Boneka Ketujuh

Maret 17, 2009

Mati dalam Jiwa

Diarsipkan di bawah: buku — Tag:, — bonekarusia @ 2:19 pm

Lagi baca ulang untuk kesekian kali Mati dalam Jiwa-nya Albert Camus. Cuma buat menenangkan diri karena orang-orang lain mengalami hal-hal yang lebih aneh dan lebih tidak nyaman daripada saya.

Dia bilang begini:

Aku semakin takut sakit, di sini, di lingkungan orang-orang yang siap tertawa ini. Namun aku merasa lebih takut lagi kalau sendirian di kamar hotel, tanpa uang, tanpa semangat, hanya dengan diri sendiri dan pikiran-pikiran yang mengenaskan.
Masih di hari ini dengan kikuk, aku bertanya pada diri sendiri: bagaimana kalau aku yang liar dan pengecut ini keluar saja dari keakuan. Dan ternyata aku benar-benar tidak sanggup untuk lebih lama lagi berhadapan dengan diri sendiri…

Ha!

Seberapa banyak orang di dunia yang tidak tahan berhadpaan sama dirinya sendiri?
Seberapa sering orang mengalaminya dalam sebulan?

Takut sakit, terganggu dengan pikiran orang lain tentang kita, tanpa uang, tanpa semangat, pengecut, keakuan… God! Manusia penuh dengan keburukan.

(Fakta bahwa dia menulis ini di usia 22 tahun menurut saya cukup luar biasa. Ini adalah waktu ketika orang baru mulai belajar menulis –seperti juga diakui Camus sendiri–. Tapi seorang cendekiawan, Brice Parain, menganggap ini adalah hal terbaik yang pernah dia tulis. Karena ada cinta sejati di dalamnya yang lebih besar porsinya dari yang ada di karya-karya Camus yang lain.
Yeah, memang karyanya yang satu ini terasa begitu murni.)

Dan ketika seseorang merasa jiwanya mati, atau minimal sekaratlah, apa kata Camus lagi?

… Para perempuan belia yang mengawasi segerombolan orang berlibur, terompet para penjaja es krim, etalase-etalase buah, semangka-semangka merah berbiji hitam, anggur-anggur yang tembus cahaya dan lengket — adalah sekian andalan untuk siapapun yang tidak mampu lagi sendirian.*

Dan seruling yang berbunyi melengking halus dari kawanan jangkrik, aroma dari perairan bintang-bintang pada malam-malam bulan September, jalan-jalan setapak yang berbau semerbak di sela-sela tetumbuhan Lentisque dan alang-alang air, merupakan sekian tanda cinta bagi siapapun yang terpaksa sendirian.**

CATATAN:
* Berarti, semua orang
** Berarti, semua orang

Catatan ini menarik.

(Saya ngga tahu catatan itu sebenarnya ditambahkan sama penerbit atau sama Camus sendiri.
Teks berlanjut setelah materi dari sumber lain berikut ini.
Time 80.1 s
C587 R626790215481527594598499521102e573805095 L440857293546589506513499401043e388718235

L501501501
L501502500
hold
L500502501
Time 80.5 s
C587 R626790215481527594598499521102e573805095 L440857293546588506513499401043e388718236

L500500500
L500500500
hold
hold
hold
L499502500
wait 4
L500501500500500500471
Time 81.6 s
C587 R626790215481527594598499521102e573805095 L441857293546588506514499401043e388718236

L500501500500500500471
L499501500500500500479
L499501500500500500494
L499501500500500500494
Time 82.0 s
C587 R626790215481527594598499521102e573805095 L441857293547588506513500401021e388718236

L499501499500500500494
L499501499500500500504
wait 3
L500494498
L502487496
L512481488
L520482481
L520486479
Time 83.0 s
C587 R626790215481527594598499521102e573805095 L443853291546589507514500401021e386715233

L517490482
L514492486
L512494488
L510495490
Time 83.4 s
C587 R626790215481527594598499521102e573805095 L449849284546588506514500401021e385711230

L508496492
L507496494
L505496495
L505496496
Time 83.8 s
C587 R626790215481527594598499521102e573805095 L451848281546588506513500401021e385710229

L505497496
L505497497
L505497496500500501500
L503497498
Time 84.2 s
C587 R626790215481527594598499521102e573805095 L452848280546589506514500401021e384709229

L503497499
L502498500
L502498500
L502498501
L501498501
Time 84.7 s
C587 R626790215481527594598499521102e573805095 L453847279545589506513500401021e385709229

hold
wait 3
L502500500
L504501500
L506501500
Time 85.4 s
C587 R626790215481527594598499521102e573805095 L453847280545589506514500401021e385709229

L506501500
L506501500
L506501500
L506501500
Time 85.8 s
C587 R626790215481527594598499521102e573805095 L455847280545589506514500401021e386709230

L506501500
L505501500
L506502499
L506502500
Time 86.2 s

Tapi saya cenderung mengira itu Camus yang nambahin, karena penerbit akan memberi keterangan kalau itu memang dari penerbit.)

Di situ tesisnya adalah bahwa alam semesta ini, lingkungan sekitar kita ini, diciptakan untuk menemani manusia, semua manusia, karena mereka selalu punya masa-masa merasa sendirian. Padahal mereka tidak mampu sendirian, tetapi kadang-kadang mereka terpaksa sendirian.

Dan ada peribahasa latin berikut ini:

In magnificentia naturae, resurgit spiritus.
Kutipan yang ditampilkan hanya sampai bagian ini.